Whew. Also, Bailouts and the Neoliberal Dilemma

So, it turns out being in grad school is very busy-making. I have had several medium-length post-ideas come and go this week, but I have too busy with school and school-related socializing to do much else. I think things have calmed down a bit now that I’ve finished a presentation (in my science studies course) and generally started to get things settled. In any event, still too busy for one of my epic posts, so here’s a short version.

There’s been a lot of news of late about financial bailouts – Fannie and Freddie, Lehman Brothers (just announced today), etc. While interesting on their own, these bailouts are particularly interesting in the light of the supposedly neoliberal regime running the show (headed by, as the Daily Show likes to call him, “Still-President Bush”). One of my advisors has a neat, and fairly recent, paper on central banking* and what she calls the “neoliberal dilemma”. Here’s the abstract to get a taste of the paper:

This article explores the implications of the Federal Reserve’s shift to transparency for recent debates about neoliberalism and neoliberal policymaking. I argue that the evolution of US monetary policy represents a specific instance of what I term the “neoliberal dilemma.” In the context of generally deteriorating economic conditions, policymakers are anxious to escape responsibility for economic outcomes, and yet markets require regulation to function in capitalist economies (Polanyi 2001). How policymakers negotiate these contradictory imperatives involves a continual process of institutional innovation in which functions are transferred to markets, but under the close control of the state. Thus, under transparency, Federal Reserve officials discovered innovations in the policy process that enabled “markets to do the Fed’s work for it.” These innovations enlisted market mechanisms, but did not represent a retreat from the state’s active role in managing the economy. [Emphasis added]

I think the recent bailouts are an excellent follow-up to this line of thinking, but also demonstrate the limits of the ability of the state to maintain the neoliberal illusion that state, society and market are separate. In the case of Bear Stearns, and presumably soon with Lehman Brothers, the government performed a half-market bailout – letting one company buy another to salvage the system, but providing funds and guarantees to make the buyout possible.

On the other hand, Fannie and Freddie already stretched the plausibility of the neoliberal model, with their implicit state-backed mortgages.
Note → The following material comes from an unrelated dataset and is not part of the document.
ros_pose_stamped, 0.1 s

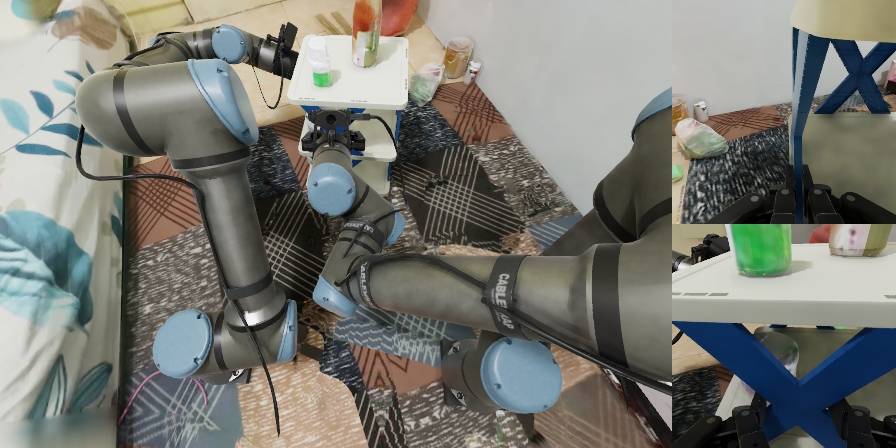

Sarah Quinn, of UC Berkeley, had a really interesting presentation at ASA about the history of Fannie and Freddie, and how the federal government managed to create a market for mortgages where previously there was almost none by creating this huge, at the time public institutions. Then, during the Vietnam war, Fannie and Freddie were privatized (in part), to hide some of the war costs (as the government books did not take into account lost revenue from Fannie and Freddie’s profitable mortgage business, but simply marked the whole sale down as profit). Now, 40ish years later, Fannie and Freddie faced failure, and the government had to step back in officially. The tactics Greta discusses in her paper – of, say, the fed declaring it’s going to do something and then the market making it true without the fed having to bother to actually take action – failed here. Paulson asked Congress for the authority to bailout Freddie and Fannie, assuming that simply having that authority would prevent the need to use it. This time, of course, that did not work, and the neoliberal state was forced to intervene very directly in the market it had established and then, as if a jewel thief, carefully wiped its fingerprints from.

* The paper also contains an excellent, brief description of what it is that central banks actually do. I was blown away by how much can be explained in just a few pages, and it made me hopeful for future work I want to do that requires readers to understand Free and Open Source Software (FOSS). If Greta can explain the basics of central banking in 10 pages or less, I should be able to do so for FOSS without problem.